How To Get Famous On Blogger

How to get 150,000 people to read your blog in 1 week (and how I did it)
Learn the strategy I've used to get traffic to my website from extremely high-traffic blogs like Lifehacker and sites like the Wall Street Journal.

Abhishek Rankwar

When I started blogging in 2004, I took a good look around at other websites, calmly chewed a cookie in my dorm room, and then vomited. There were only about 12 big personal-finance blogs back then, and yet even in 2004, I noticed the trend of new bloggers complaining about why they couldn’t get covered by the Big Blogs.

Today, I’m going to share two strategies I’ve used to get traffic to my websites from extremely high-traffic blogs like Lifehacker and sites like the Wall Street Journal.

This advice is useful for getting thousands of new readers to your blog, customers to your new startup, or to get your dream freelance job. And you can start using it tomorrow morning.

So, back to the question: Why do some bloggers get the lion’s share of attention, while others toil endlessly to write posts that virtually nobody will ever read?

On a recent forum where both new and experienced bloggers share tips for getting traffic, SEO, etc, most of the discussions were debating minutiae about meaningless changes they could make to their blog to get more readers. “What SEO plugin should I use?” one asked. “Does anyone think I should change my blog’s name???” another wondered. After 20 minutes of reading, I had to close the window because I was getting so frustrated.

Look, here’s a simple chart of what matters for getting traffic for your site.

Basically, there are only two ways that really matter to get traffic to your website without spending a fortune in advertising:

Writing really good content – what I call “remarkable content”  – and then telling the right people about it.
Writing amazing “guest posts” – articles for other relevant blogs with more traffic than you.
Use the Remarkable Content Strategy to Get Traffic to your Blog

You’ve seen awesome writing on the web, right? Work that creates reputations and builds businesses.

Maybe you read people like Tim Ferriss, Neil Patel, Brian Clark, or one of the other big-name bloggers who regularly produce high-caliber material you can’t get enough of.

Their amazing content turned them into respected experts, helped them build a loyal fan base, and opened up huge opportunities in their business and personal lives. And it all started with great content.

The real question is: Can you do the same?

There is a proven system for creating remarkable content. A system that helps you churn out amazing articles, blog posts, and emails – anytime you want.

I spent dozens of hours documenting everything I know to a free guide to creating remarkable content. It’s already got hundreds of thousands of new visitors to my website, and it sends more traffic every day.
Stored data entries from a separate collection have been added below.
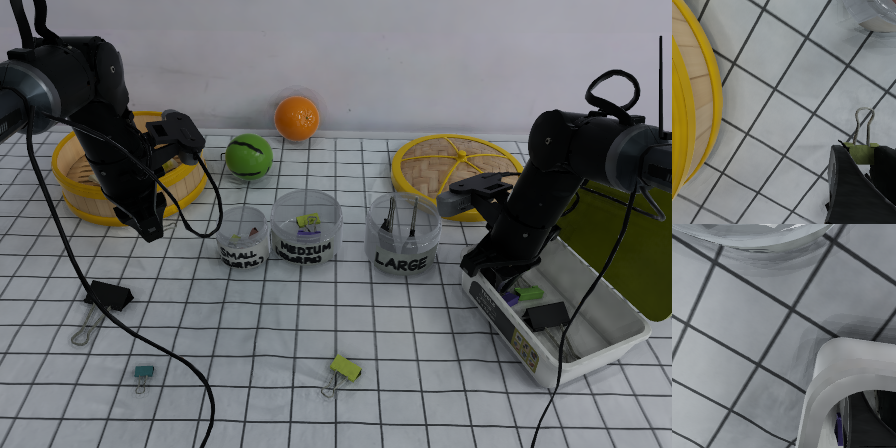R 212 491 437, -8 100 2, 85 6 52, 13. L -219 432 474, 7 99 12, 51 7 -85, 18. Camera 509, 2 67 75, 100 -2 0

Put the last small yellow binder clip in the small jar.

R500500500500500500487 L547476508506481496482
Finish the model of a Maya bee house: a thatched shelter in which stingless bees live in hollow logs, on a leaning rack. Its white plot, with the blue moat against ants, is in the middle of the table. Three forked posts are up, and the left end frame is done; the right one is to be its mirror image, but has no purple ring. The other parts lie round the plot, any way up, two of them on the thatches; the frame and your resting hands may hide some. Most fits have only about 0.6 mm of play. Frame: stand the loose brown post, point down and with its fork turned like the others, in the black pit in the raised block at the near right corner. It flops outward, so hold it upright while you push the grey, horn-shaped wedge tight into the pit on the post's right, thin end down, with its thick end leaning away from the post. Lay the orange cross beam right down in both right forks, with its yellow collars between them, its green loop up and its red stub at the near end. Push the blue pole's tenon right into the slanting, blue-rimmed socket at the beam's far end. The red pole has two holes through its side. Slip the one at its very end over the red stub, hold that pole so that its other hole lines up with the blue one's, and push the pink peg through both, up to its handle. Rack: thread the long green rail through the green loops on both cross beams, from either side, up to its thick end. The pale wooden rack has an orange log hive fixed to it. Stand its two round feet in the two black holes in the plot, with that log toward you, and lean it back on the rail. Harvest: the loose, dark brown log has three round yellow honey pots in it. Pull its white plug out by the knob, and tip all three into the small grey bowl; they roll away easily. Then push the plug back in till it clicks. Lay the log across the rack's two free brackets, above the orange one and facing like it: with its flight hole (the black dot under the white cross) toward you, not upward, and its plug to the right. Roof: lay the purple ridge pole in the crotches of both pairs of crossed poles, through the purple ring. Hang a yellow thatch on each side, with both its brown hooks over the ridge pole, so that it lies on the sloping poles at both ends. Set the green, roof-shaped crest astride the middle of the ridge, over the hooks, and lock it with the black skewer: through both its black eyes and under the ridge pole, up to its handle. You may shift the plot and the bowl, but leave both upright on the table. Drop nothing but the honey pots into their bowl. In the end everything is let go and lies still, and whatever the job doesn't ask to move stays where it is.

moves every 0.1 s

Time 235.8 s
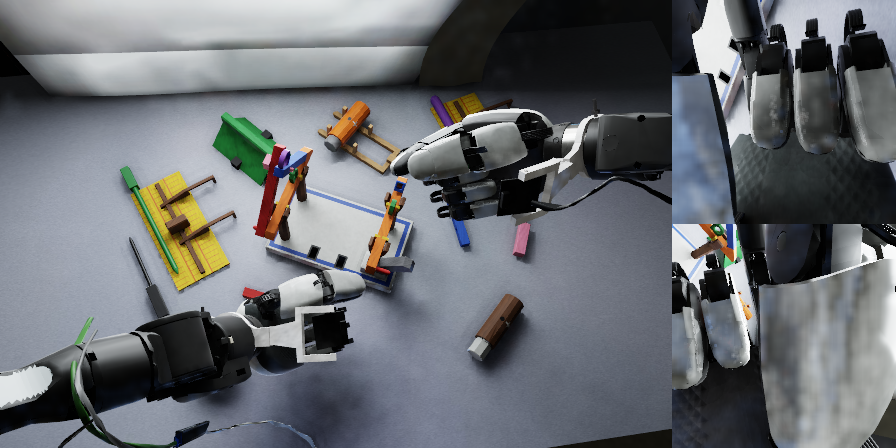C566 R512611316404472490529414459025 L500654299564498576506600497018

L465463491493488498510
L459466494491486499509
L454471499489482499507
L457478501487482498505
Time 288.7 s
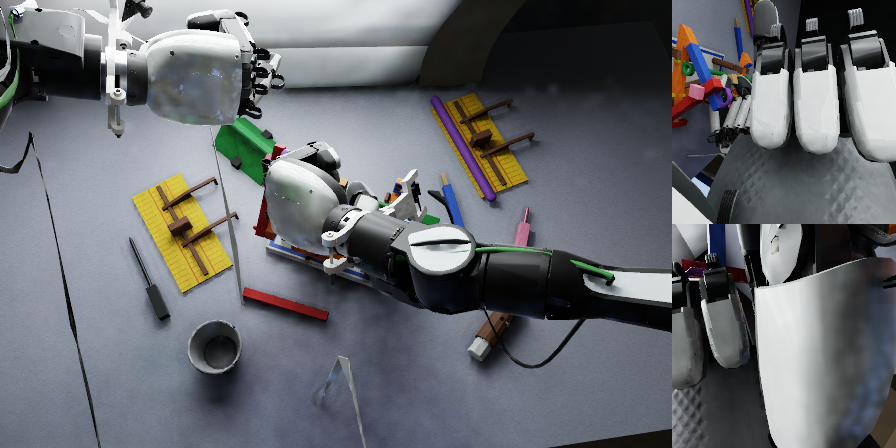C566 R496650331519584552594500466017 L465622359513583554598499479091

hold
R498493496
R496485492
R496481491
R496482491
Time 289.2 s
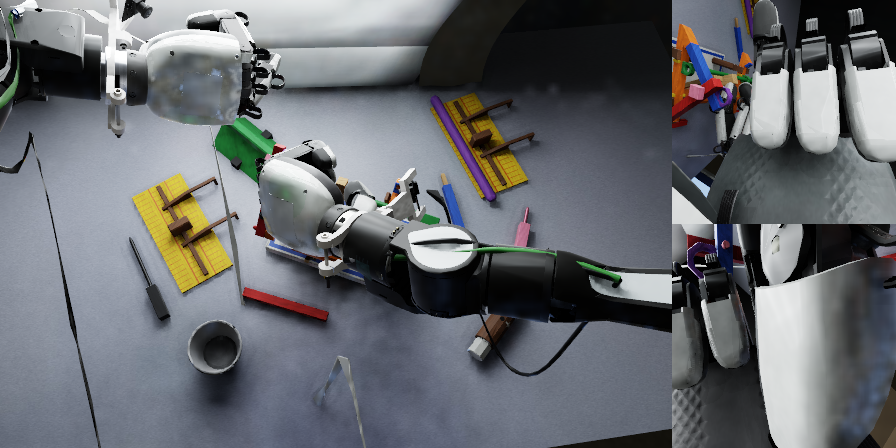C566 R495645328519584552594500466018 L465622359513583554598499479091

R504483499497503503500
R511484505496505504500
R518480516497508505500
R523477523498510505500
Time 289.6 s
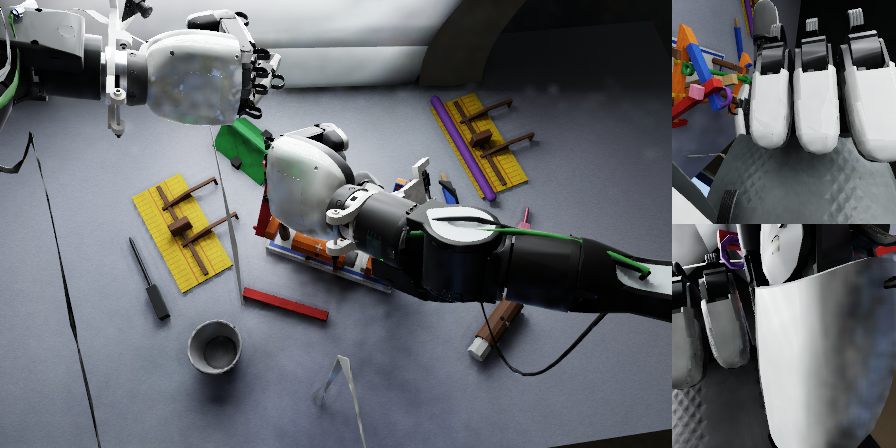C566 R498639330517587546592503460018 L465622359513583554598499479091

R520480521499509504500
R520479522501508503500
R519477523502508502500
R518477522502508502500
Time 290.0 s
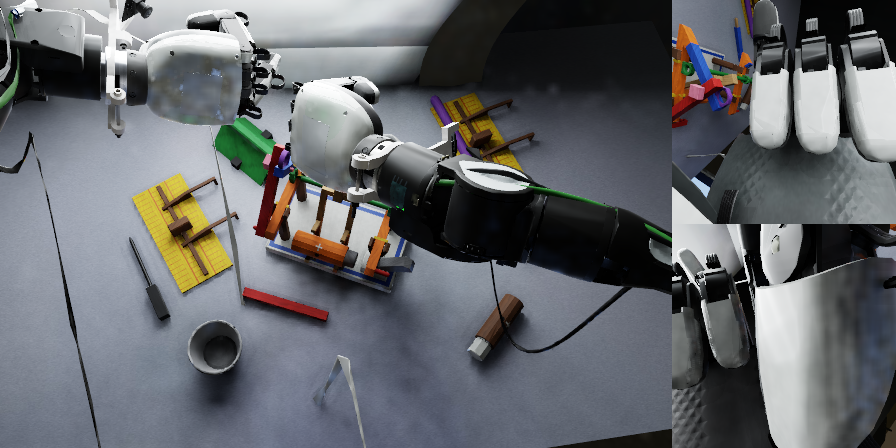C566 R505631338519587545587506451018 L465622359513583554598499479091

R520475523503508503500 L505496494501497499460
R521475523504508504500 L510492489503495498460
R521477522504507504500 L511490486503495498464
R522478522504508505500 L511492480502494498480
Read how: The Ultimate Guide to Remarkable Content.
Use the Guest Post Strategy to Borrow Traffic from Bigger Websites

Besides writing really good content, the easiest way to get traffic to your blog is to write something interesting for another blogger who has more traffic than you.

It’s funny — when you point this out to many new bloggers by saying, “Hey, why don’t you write up something really good and send it to a bigger blogger as a guest post?” — many of them quickly make up a bunch of excuses. “Well, uh… I am really busy this weekend” or “I’m in the middle of this really interesting post on how HSBC interest rates changed!” Yes, okay.

But it’s not just as simple as deciding to write a guest post. When it comes to high-traffic bloggers, there are very specific ways to approach them so they’ll accept your pitch.

Before we get to the tactics…

Who could apply this strategy? 3 examples

Like I said, this works for bloggers and many other areas of business:

You’re a new blogger who wants more traffic: If you’re a blogger and you’re looking to grow traffic, put yourself in the mind of bloggers.